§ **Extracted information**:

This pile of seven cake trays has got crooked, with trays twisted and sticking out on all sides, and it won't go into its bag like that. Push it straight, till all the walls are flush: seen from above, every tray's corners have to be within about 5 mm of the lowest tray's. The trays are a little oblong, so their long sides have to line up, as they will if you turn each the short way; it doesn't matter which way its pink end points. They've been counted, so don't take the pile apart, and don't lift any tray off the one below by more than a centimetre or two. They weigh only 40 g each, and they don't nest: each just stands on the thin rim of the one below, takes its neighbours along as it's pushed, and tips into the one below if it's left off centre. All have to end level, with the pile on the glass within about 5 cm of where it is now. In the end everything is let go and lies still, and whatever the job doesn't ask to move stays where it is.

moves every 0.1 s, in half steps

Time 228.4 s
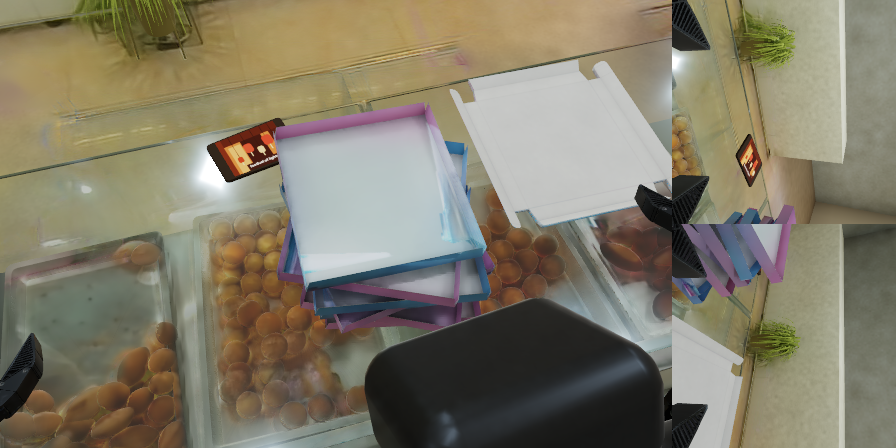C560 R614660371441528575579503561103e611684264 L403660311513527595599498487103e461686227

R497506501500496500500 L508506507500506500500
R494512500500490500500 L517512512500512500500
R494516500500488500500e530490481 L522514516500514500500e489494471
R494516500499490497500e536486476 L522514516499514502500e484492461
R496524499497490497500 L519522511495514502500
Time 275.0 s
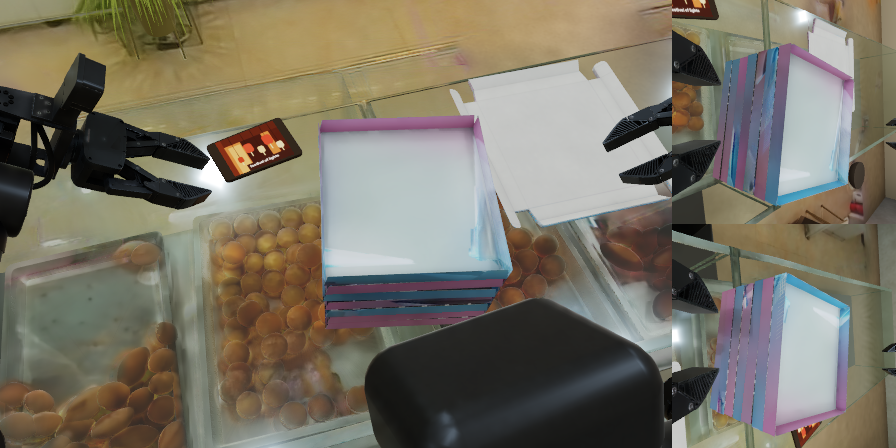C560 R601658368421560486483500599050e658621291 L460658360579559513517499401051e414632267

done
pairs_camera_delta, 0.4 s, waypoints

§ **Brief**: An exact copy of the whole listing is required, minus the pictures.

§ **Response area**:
This pile of seven cake trays has got crooked, with trays twisted and sticking out on all sides, and it won't go into its bag like that. Push it straight, till all the walls are flush: seen from above, every tray's corners have to be within about 5 mm of the lowest tray's. The trays are a little oblong, so their long sides have to line up, as they will if you turn each the short way; it doesn't matter which way its pink end points. They've been counted, so don't take the pile apart, and don't lift any tray off the one below by more than a centimetre or two. They weigh only 40 g each, and they don't nest: each just stands on the thin rim of the one below, takes its neighbours along as it's pushed, and tips into the one below if it's left off centre. All have to end level, with the pile on the glass within about 5 cm of where it is now. In the end everything is let go and lies still, and whatever the job doesn't ask to move stays where it is.

moves every 0.1 s, in half steps

Time 228.4 s
C560 R614660371441528575579503561103e611684264 L403660311513527595599498487103e461686227

R497506501500496500500 L508506507500506500500
R494512500500490500500 L517512512500512500500
R494516500500488500500e530490481 L522514516500514500500e489494471
R494516500499490497500e536486476 L522514516499514502500e484492461
R496524499497490497500 L519522511495514502500
Time 275.0 s
C560 R601658368421560486483500599050e658621291 L460658360579559513517499401051e414632267

done
pairs_camera_delta, 0.4 s, waypoints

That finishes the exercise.